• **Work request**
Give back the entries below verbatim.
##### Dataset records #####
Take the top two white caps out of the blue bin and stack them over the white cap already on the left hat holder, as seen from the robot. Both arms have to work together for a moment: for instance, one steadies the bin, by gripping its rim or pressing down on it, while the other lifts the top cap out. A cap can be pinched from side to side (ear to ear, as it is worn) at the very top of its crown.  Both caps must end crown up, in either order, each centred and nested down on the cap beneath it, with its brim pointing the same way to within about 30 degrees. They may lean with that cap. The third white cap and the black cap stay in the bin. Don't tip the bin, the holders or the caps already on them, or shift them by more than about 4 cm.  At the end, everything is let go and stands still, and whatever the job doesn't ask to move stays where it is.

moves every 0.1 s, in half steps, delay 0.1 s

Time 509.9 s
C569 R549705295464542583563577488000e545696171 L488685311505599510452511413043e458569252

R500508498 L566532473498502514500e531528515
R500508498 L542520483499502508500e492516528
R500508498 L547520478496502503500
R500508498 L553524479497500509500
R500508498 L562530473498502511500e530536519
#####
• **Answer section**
Take the top two white caps out of the blue bin and stack them over the white cap already on the left hat holder, as seen from the robot. Both arms have to work together for a moment: for instance, one steadies the bin, by gripping its rim or pressing down on it, while the other lifts the top cap out. A cap can be pinched from side to side (ear to ear, as it is worn) at the very top of its crown.  Both caps must end crown up, in either order, each centred and nested down on the cap beneath it, with its brim pointing the same way to within about 30 degrees. They may lean with that cap. The third white cap and the black cap stay in the bin. Don't tip the bin, the holders or the caps already on them, or shift them by more than about 4 cm.  At the end, everything is let go and stands still, and whatever the job doesn't ask to move stays where it is.

moves every 0.1 s, in half steps, delay 0.1 s

Time 509.9 s
C569 R549705295464542583563577488000e545696171 L488685311505599510452511413043e458569252

R500508498 L566532473498502514500e531528515
R500508498 L542520483499502508500e492516528
R500508498 L547520478496502503500
R500508498 L553524479497500509500
R500508498 L562530473498502511500e530536519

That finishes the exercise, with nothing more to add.